The generals ordered massacres of pro-democracy protesters and sent soldiers to remove members of minority ethnic groups from their country. Even as the junta began to give a civilian administration some leeway to operate, it ensured that the military would still control much of the economic and political sphere.

Confirmation of the charges against Ms. Aung San Suu Kyi, who received the 1991 Nobel Peace Prize for her peaceful resistance to the military, trickled through Wednesday amid a whirlwind of rumors. Early in the afternoon, lawmakers from the National League for Democracy exchanged bits of misinformation, even while they were themselves in military detention.

It was rumored that she would be charged with high treason, a crime punishable by death. Another iteration said she was charged with electoral fraud. No one suspected walkie-talkies were involved in her alleged sin.

In a statement released Tuesday by the office of the army chief, senior General Min Aung Hlaing, the Tatmadaw said it had acted in the best interest of the citizens of Myanmar.

“For successive periods, the Myanmar Tatmadaw has used the motto ‘People Are the Parents’ when it comes to the people, ” the statement said, before insisting that massive fraud against voters in last November’s elections had forced her into a coup.

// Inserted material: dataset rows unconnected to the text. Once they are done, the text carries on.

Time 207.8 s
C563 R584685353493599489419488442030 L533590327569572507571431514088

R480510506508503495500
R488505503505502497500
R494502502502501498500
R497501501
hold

The National League for Democracy, which oversaw the country’s electoral commission, rejected the Tatmadaw’s accusation that voter manipulation had led to a bad showing by the military’s proxy party.

On Wednesday, lawmakers from the National League for Democracy locked up in their living quarters by soldiers released a statement saying they still supported Mr. Win Myint as president. They rejected suggestions that they had been relieved of their legislative duties. The national assembly would meet for the first time since the November elections on the day of the coup.

“Stop the intervention actions,” lawmakers warned the Tatmadaw. It seemed like a warning two days late.